Date: 01/05/98 at 22:21:22
From: Leeanne Nagle
Subject: Calculus - washer/disc methods

Dear Dr. Math,

 I am a current senior in my high school in Massachusetts.  I find my 
Calculus course this year to be extremely difficult and not well 
taught. At the moment I am having difficulties in the washer and disc 
methods of finding volumes. Such is the case for the problem y = x^2, 
x = 3 about the y axis. I don't know where to begin. I also find it 
difficult to determine the surface area in a problem such as 
y = ((x^(3/2))/3)- x^(1/2)  o<_x<_3. If there is any way you can help 
I would greatly appreciate it.  

Leeanne Nagle

Date: 01/07/98 at 11:39:04
From: Doctor Jaffee
Subject: Re: Calculus - washer/disc methods

Hi Leeanne,

I found my Calculus course extremely difficult, too, and I 
particularly struggled with the washer and disk methods for finding 
volumes, but I have a few ideas that I hope will make it a little 
easier for you.

First of all, making a good 3-dimensional drawing of the problem is 
far and away the best start. Now that's going to be tough over the 
computer, but let me describe the drawing and you can actually 
construct the picture.

Imagine you are standing in a huge empty room (sort of like the 
holodeck on Star Trek before they run a program). Now across the 
middle of the floor is a thin line and at the midpoint of the line is 
a thin vertical pole going all the way to the ceiling.  The line is 
going to be the x-axis and the pole is the y-axis.

Now, you need to stand away from the line and ask the holodeck 
computer to generate the line x = 3.  You will see another thin 
vertical pole go through the line on the floor 3 units from the 

Tell the holodeck computer to generate the parabola y = x^2 and you 
will see a parabola rise up from the floor, its vertex at the origin, 
and intersecting the line x = 3 at the point (3,9).

Can you draw all of this?  If so, we can continue.

Now, the x-axis, the parabola, and the line x = 3, intersect to form a 
figure much like a right triangle except the hypotenuse is not a 
segment, it is a curve that is part of the parabola. 
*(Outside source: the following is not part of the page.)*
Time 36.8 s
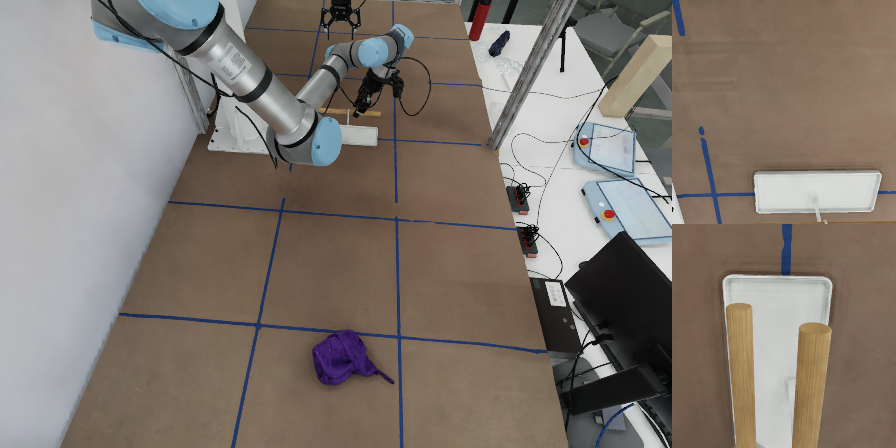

Pick a random point on the line x = 3 somewhere between the x-axis and 
the point where the line and parabola cross. Let's call this point P.  
Now revolve P around the y-axis. The result should be a circle 
parallel to the floor. The center of the circle is on the y-axis at a 
point which is the same height as P. The radius of the circle is 3. 
Can you see this circle in your drawing?  If so, we can move on to the 
next step.

Now find the point on the parabola that is the same height as point P.  
We'll call this point Q. Revolve Q around the y-axis and the result 
should be a circle inside the first circle. It, too, is parallel to 
the ground and is centered on the y-axis. Its radius, however, depends 
on how high it is. In any case, the radius of this circle is equal to 
the x-number at Q.

You should be able to see that if you take the area of the big circle 
(PI*9) and subtract the area of the little circle (PI*x^2), the result 
will be the area of the "washer" between the parabola and the line 
x = 3. Now if you give this flat washer a little thickness, it will 
become a disk. Let's call the thickness Delta y, which I will 
abbreviate as Dy. (In your textbook the delta looks like a triangle).  
So, the volume of this disk is the area of the base of the disk times 
its height, or (PI*9 - PI*x^2)*Dy.  

If you were to start all over again and pick a different location for
point P, and go through the steps to make another disk, and keep on 
doing that until you had nearly filled the region with these disks, 
you could add up their volumes and have an approximation for the 
volume of revolution. Of course, if the disks were made with less 
thickness, and you had more of them, you could get an even better 
approximation. The sum of the volumes of all these disks is called a 
Riemann Sum.

Finally, if you were to calculate the sum of the infinitely many disks 
required when the limit of the thickness of the disks approached zero, 
you would be finding the integral of the function. The Dy would become 
dy and the x^2 would be renamed y, and since the parabola and the line 
x = 3 cross at (3,9) the limits of integration would be 0 and 9. So, 
the volume would be the integral from 0 to 9 of (PI*9 - PI*y)dy.  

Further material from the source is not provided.